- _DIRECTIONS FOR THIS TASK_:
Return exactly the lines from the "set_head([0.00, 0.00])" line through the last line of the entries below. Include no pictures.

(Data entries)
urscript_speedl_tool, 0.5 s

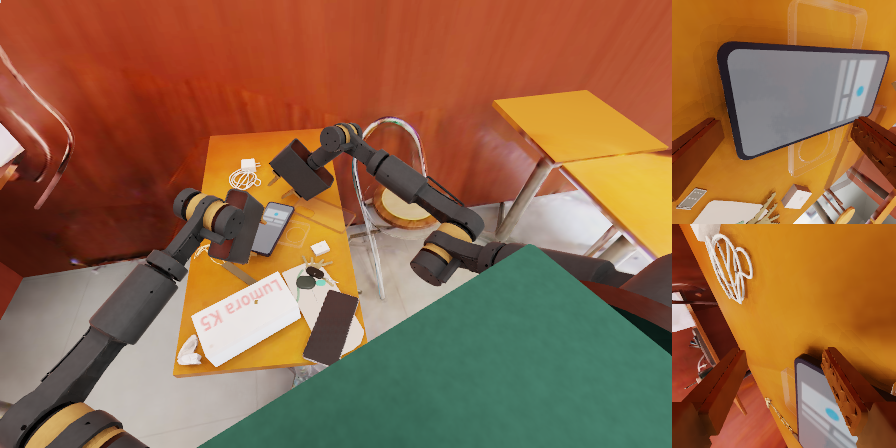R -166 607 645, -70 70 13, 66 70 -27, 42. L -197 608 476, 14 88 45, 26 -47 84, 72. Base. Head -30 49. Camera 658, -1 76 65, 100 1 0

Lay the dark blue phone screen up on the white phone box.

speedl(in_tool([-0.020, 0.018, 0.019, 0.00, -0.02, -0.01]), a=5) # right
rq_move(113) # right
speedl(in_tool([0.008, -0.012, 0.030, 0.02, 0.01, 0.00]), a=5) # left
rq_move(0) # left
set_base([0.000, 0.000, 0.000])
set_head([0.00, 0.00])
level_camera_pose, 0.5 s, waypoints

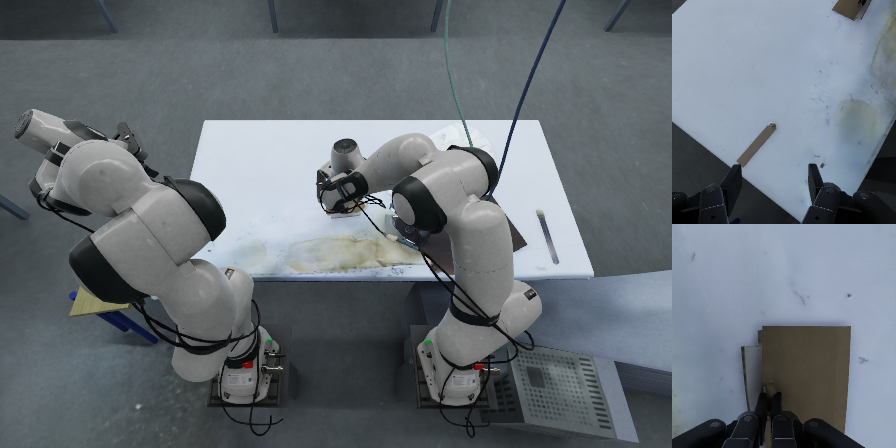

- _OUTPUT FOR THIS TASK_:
set_head([0.00, 0.00])
level_camera_pose, 0.5 s, waypoints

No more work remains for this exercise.